Завтра стало известно, что Пушкина высылают в Испанию!
Князь потирал руки.
Из страны, где идет пальба и резня – король против чужеземного народа, а вернее, народ против чужеземного короля, – из такого путешествия не возвращаются. Не вернется умник! Урок царям? – Урок поэтам!
И назавтра к Пушкину явились мальчики‑студенты и все рассказали. Пушкин увидел эти мальчишеские пылающие лица, пожал руки, ему протянутые, и вдруг засмеялся, негромко и весело, хрипло.
– Испанцы победят, – сказал он, – и я вернусь с праздником. Голицын в дураках!
Не попробовать ли сзади?
Там всего слабее он!
Кто были эти мальчики? Под секретом, шипя и брызгаясь, назвались точно: воспитанники Благородного пансиона Педагогического института. Лучше всех лазают через забор. Поэтому здесь. Сейчас уйдут. Откуда узнали голицынские секреты? Бог весть. У него была защита. В Благородном пансионе преподавал и учительствовал Кюхля. Мальчики почитали его как бога.
35
Однажды за ним пришел квартальный и повел его. Пушкин был удивлен простотой события. Квартальный привел его в главное полицейское управление и сдал начальнику всей полиции – самому Лаврову.
Впрочем, все это было не так просто. Это был первый шаг. Пушкина, собственно, должен был вызвать в Особую канцелярию фон Фок. Сам фон Фок. Этот немец был не прост. Вызвал Грибоедова, и тот, вернувшись домой, стал жечь все им написанное когда‑либо. К вечеру у Грибоедова стало жарко. Печь накалилась. Лавров был просто полицией. Дело было слишком ясно для фон Фока.
Лавров заставил ждать Пушкина всего три часа. Пушкин ходил по полицейскому залу, подошел к окну, но окно было завешено. Наконец Лавров вышел. Он посмотрел на Пушкина и пожал плечами.
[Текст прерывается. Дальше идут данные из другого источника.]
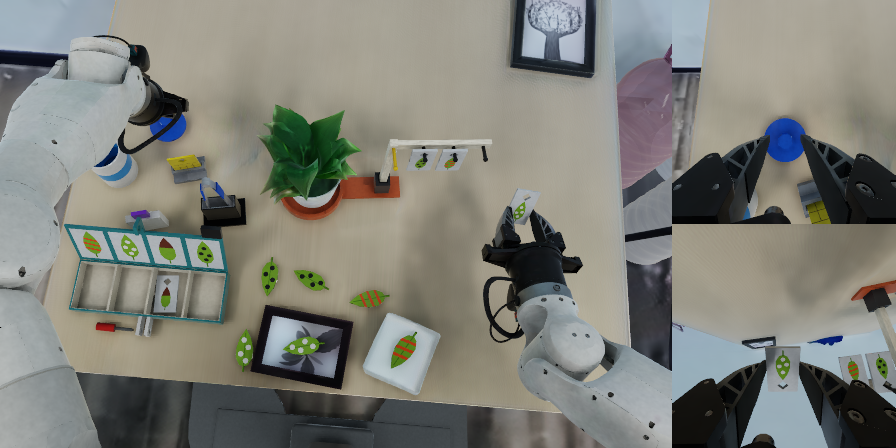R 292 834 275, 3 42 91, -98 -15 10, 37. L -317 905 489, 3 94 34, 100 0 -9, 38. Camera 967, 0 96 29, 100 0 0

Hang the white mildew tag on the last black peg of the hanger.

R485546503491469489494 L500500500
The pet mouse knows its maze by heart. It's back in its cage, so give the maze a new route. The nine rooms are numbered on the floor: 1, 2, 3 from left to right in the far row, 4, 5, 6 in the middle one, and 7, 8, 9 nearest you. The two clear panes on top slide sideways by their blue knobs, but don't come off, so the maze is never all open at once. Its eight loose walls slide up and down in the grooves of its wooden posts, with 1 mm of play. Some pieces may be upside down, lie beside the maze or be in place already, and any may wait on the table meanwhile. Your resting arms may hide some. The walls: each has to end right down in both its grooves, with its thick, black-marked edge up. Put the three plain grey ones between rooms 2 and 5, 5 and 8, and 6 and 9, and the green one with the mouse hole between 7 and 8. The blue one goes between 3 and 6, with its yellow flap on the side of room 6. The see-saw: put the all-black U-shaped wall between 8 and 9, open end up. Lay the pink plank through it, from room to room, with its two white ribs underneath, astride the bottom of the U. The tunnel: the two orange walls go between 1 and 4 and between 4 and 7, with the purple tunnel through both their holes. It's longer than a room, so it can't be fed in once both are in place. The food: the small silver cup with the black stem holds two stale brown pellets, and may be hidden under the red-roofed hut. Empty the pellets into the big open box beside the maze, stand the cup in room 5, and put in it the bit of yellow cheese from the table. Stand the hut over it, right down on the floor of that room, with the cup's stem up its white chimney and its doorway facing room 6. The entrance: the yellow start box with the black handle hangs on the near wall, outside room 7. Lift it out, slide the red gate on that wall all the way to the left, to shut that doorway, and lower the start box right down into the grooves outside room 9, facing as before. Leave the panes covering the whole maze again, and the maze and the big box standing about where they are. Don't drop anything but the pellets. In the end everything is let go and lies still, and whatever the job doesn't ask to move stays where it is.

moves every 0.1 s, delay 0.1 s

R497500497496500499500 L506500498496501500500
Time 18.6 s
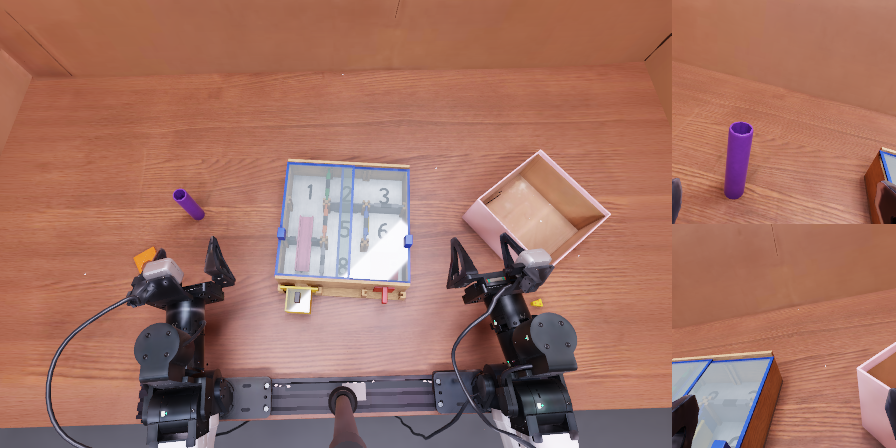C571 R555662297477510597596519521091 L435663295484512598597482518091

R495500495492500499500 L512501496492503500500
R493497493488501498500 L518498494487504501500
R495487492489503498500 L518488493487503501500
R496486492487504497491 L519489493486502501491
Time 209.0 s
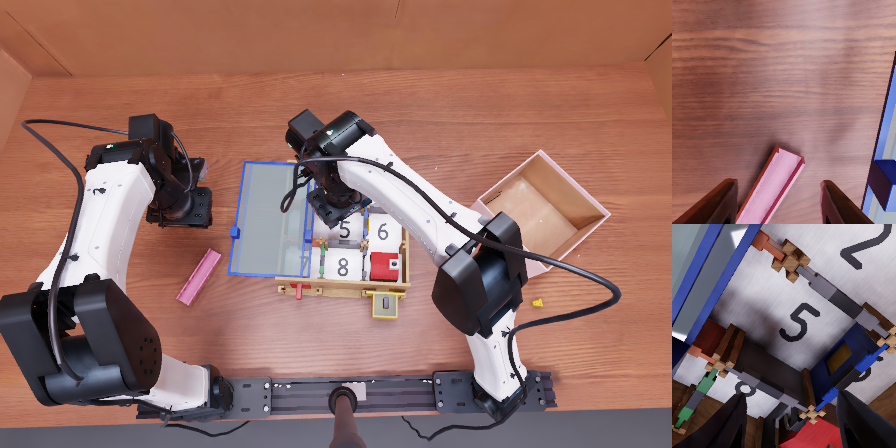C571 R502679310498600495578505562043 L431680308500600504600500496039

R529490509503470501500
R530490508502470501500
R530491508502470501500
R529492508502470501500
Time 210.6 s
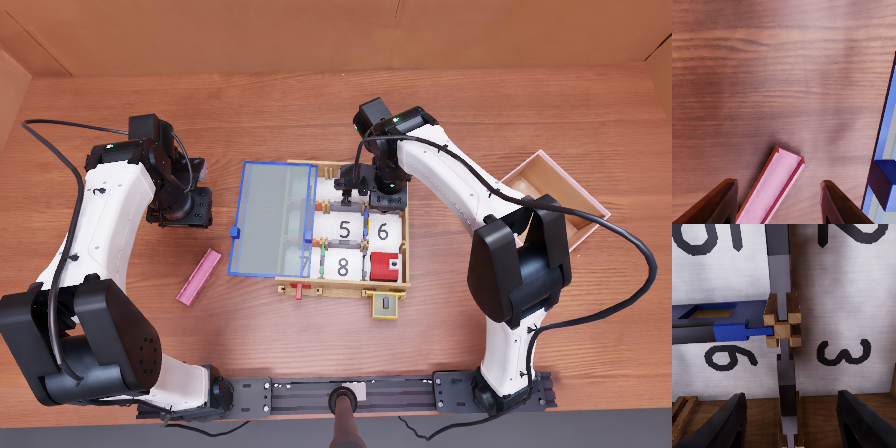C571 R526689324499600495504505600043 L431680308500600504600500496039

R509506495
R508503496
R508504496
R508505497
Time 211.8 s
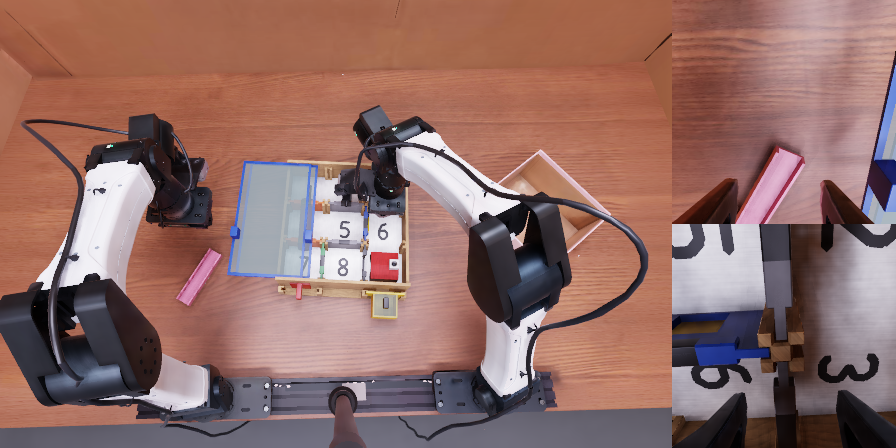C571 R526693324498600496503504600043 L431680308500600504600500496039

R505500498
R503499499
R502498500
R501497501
– Невелик ростом, – сказал он негромко, удивленный.
Пушкин сдержался.
Лавров был прост – вот что было удивительно. Не чинясь, он показал на большой пузатый шкап и сказал:
– Это все ваше, за нумером.
Шкап был заполнен пушкинскими эпиграммами и доносами на него.
Выходило, что полиция давно была занята им. Лавров наконец объяснил, для чего здесь Пушкин.
В полицию его привели, потому что никто лучше не знал ни того, что говорилось недозволенного, ни тех, кто это говорил.
– Вот вы нам и станете докладывать, – сказал Лавров.
Пушкин засмеялся. Каков умник! Далеко до него Голицыну. Пусть поучится.
Тут оставил его Лавров, для размышлений.
Он был заперт.
Пушкин сидел в полицейском управлении уже долго и вдруг загрустил. Он ничего не боялся. Полицейского – Лаврова – меньше всего.
И все же!
А когда вернулся к себе, уже темнело.
Лавров был тем известен, что признавал полицейскую старину, задумчиво.смотрел на свой кулак, поросший волосом, и на арестованного. И арестант этот взгляд понимал. У него были свои привычки. Было особое полицейское уважение к знаменитым ворам и крупным убийцам. Пушкина он счел преступником крупным, но не пойманным. Тем лучше. Пусть подумает. Время есть.